For each recording session, we then aligned the slice to our reference anatomical scan in two steps: (1) manual assignment to the closest AP slice in the reference scan; and (2) cross-correlation in space with the chosen slice of the reference scan. We then used the region labels from the aligned reference scan.

We discarded voxels with very little signal due to shadowing, for example, due to bone regrowth. To do so, we applied a Sobel filter to the anatomical image, which computes an approximation of the gradient of the intensity of the image, or edges. We identified shadowed areas by patches of the image (>30 voxels) with consistently low values of the Sobel filtered image.
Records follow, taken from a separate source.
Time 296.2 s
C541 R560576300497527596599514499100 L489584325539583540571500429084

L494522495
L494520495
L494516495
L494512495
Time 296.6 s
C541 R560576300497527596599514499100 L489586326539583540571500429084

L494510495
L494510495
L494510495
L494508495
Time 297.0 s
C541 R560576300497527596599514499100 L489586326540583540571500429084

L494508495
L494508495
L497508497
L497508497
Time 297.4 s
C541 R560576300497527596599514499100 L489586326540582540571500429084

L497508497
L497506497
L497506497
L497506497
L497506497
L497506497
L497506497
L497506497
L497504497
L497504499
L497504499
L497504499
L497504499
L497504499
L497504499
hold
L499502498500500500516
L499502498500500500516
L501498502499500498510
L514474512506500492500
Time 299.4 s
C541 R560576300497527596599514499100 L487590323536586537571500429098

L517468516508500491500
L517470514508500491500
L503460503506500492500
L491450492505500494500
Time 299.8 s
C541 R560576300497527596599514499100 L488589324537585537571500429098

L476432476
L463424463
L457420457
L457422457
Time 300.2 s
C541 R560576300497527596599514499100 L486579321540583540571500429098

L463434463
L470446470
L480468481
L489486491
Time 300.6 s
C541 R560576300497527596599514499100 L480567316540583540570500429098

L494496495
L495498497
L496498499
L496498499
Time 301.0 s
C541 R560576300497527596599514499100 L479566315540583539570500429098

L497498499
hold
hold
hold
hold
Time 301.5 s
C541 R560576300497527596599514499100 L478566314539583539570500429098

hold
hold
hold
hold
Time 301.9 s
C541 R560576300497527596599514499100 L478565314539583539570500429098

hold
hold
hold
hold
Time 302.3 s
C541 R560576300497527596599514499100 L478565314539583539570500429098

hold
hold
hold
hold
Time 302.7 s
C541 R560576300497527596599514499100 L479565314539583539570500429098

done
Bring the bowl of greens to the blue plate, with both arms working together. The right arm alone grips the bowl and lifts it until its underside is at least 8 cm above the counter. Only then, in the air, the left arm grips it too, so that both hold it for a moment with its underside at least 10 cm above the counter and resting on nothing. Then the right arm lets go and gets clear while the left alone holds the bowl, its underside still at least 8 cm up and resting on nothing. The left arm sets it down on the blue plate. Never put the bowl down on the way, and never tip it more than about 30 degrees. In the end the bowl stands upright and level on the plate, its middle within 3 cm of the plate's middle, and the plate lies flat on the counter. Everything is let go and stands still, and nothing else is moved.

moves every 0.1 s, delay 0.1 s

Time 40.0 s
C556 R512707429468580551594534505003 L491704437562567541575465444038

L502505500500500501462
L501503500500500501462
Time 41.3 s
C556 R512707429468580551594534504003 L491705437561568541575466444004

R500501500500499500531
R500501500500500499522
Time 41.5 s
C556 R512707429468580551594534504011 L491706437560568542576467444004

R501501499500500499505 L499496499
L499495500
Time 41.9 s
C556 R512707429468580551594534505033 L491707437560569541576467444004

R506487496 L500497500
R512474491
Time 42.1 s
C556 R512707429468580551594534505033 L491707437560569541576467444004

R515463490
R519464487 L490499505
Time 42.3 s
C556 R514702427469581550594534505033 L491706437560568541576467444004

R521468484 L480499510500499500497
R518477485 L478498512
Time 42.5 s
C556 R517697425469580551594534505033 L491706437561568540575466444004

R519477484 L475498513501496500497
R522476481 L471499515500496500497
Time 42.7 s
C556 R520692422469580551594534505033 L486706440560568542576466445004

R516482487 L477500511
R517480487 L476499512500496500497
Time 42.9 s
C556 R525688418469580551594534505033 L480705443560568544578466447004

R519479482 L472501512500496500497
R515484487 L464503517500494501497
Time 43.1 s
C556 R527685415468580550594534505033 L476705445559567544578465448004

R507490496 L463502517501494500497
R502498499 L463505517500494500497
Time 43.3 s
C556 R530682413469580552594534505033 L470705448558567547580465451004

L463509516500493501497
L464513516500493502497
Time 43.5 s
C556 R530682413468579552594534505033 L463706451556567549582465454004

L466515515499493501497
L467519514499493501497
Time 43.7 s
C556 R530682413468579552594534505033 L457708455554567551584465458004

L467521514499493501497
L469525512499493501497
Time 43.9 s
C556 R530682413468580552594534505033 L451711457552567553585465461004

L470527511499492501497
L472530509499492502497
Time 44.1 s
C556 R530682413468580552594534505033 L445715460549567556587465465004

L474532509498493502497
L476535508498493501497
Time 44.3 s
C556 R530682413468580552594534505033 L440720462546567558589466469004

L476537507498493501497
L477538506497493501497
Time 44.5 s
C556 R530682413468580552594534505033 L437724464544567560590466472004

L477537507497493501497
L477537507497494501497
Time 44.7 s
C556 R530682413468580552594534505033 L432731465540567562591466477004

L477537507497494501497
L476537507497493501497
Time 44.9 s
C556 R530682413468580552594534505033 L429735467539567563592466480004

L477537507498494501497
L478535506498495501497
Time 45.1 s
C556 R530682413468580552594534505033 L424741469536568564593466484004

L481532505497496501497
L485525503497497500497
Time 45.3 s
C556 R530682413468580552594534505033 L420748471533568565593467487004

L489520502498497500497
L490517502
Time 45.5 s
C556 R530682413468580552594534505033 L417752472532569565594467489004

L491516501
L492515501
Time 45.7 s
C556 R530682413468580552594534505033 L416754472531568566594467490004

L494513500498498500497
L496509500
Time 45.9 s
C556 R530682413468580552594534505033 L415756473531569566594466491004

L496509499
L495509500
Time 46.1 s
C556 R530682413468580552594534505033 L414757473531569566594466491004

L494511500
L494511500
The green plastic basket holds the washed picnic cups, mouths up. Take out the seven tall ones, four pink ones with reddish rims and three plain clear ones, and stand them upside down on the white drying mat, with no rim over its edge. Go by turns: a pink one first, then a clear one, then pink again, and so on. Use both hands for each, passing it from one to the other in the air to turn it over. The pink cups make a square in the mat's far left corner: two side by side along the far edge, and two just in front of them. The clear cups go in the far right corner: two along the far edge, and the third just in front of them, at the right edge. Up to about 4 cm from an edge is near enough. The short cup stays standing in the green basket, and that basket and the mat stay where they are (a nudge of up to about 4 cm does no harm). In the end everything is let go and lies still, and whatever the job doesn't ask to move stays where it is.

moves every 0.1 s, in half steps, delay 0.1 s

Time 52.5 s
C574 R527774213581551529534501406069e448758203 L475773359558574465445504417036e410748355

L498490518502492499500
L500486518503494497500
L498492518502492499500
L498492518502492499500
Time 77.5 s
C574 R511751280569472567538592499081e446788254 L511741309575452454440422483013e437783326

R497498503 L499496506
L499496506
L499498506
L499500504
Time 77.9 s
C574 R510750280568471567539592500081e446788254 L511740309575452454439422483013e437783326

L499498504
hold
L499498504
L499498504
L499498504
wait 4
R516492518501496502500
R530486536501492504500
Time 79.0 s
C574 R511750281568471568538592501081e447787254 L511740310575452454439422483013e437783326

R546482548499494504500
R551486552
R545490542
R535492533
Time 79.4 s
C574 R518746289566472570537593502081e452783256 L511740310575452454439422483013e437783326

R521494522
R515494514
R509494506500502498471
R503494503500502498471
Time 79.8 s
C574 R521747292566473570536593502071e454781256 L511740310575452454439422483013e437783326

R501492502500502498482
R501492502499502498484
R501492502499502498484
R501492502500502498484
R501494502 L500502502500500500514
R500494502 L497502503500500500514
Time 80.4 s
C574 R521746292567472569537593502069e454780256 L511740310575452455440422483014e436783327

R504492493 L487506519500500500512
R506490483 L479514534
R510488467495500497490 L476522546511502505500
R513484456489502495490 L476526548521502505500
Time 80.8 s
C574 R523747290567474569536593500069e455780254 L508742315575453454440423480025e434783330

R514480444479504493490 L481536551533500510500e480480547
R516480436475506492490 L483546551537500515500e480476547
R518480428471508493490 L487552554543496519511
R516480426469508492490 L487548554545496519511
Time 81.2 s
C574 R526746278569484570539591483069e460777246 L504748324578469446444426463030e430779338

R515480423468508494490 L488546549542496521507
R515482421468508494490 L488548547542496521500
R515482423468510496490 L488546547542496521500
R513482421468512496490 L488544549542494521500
Indeed, in the brain, individual vessels create many edges, so that big patches of low values only occur outside of the brain, or when vessels are hidden by bone.

Once we obtained region labels for each recorded voxel, we computed the region signal for this session using the median activity across voxels. For each region, we only included sessions in which are least 20 voxels of the region were present in the slice. Region signals were extracted for each hemisphere separately and then averaged across the two hemispheres. For further analysis, we considered all regions for which we recorded at least 10 sessions in total over all mice.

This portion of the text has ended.